No mesmo momento Laís se “materializou” em pé ao meu lado,
fazendo um gesto com a mão pra que eu chegasse para o lado pra ela ficar “de
chameguinho” comigo, como já é habitual dela. Cheguei para o lado e quando ela
se deitou eu a abracei apertado, mas do que o habitual, o suficiente para ela
me questionar aquele abraço:
- Tá com saudade mãe? Perguntou sorrindo.
Fiz que não com a cabeça. E acrescentei: - Tive um pesadelo
horrível. Tô aliviada de ter acordado.
- Quer me contar?
Contei, explicando pra ela inclusive o contexto anterior ao
sonho. Ela ouviu tudo com atenção e no fim acariciou meu rosto e meu cabelo, me deu um beijinho de
leve e disse: “- Passou tá? Foi só um sonho mãe, acabou.” Como eu faria com ela. E me abraçou com
delicadeza, me fazendo cafuné. Eu dei um beijo agradecido na sua testa e a
soltei um pouco. Ficamos as duas lado a lado de barriga pra cima e mãos dadas
olhando pro teto por uns instantes, de repente ainda olhando pro teto ela
pergunta:
- Mãe, o que é sagrado?
- O que é sagrado... O que é sagrado... Sagrado, deixa eu
ver... Deixa eu pensar em como te explicar...

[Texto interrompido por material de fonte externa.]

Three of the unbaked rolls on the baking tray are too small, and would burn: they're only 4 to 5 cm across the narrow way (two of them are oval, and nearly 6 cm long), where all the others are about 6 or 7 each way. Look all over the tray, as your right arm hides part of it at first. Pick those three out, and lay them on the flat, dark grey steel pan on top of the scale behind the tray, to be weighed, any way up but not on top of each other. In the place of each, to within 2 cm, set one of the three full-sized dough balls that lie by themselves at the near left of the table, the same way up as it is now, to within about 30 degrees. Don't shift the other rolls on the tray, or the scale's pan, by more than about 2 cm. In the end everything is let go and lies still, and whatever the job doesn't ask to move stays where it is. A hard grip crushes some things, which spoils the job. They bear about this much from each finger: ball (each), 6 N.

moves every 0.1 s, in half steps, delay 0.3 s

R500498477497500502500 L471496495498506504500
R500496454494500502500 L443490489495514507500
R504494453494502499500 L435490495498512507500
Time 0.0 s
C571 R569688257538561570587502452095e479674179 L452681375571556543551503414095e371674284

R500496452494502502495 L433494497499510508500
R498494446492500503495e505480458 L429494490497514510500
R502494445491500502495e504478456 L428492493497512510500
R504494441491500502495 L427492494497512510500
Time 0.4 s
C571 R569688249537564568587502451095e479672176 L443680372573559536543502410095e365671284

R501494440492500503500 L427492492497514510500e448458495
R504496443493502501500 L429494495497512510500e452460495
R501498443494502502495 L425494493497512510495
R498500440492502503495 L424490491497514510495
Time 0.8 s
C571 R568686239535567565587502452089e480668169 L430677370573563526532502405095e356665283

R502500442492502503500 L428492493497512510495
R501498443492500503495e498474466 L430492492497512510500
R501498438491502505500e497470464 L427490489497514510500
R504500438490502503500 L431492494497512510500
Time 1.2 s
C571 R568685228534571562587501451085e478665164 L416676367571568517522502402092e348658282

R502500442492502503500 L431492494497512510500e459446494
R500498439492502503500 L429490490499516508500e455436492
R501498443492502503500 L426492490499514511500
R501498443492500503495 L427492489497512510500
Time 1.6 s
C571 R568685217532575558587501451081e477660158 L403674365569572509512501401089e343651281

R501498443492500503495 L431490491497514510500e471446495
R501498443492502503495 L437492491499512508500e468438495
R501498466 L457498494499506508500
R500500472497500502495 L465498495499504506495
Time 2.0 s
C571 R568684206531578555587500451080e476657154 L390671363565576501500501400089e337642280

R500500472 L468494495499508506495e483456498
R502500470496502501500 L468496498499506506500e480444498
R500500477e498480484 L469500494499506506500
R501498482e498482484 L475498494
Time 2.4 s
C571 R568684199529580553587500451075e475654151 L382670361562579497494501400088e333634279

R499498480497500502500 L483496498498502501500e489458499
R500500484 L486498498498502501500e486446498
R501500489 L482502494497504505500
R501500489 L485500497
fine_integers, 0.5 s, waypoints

Como explicar pra uma menina de 7 anos o que é sagrado?
Depois de mais uns instantes mirando o teto, tentei:
- Sagrado filha, é tudo que é mais importante pra gente. Por
exemplo, lá na Índia a vaca é considerada sagrada e por isso ninguém pode matar
a vaca pra comer, porque ela é um presente de Deus e a gente jamais mataria um presente né? Sagrado é tudo que a gente
considera um presente de Deus pra gente. Entendeu?
Ela fez que sim com a cabeça, me abraçou de novo e disse: -
Entendi. Você é sagrada pra mim mamãe. Você e o papai. Muito, muito sagrados. O
que eu tenho de mais sagrado.
E esse amor é o que eu tenho de mais sagrado no mundo.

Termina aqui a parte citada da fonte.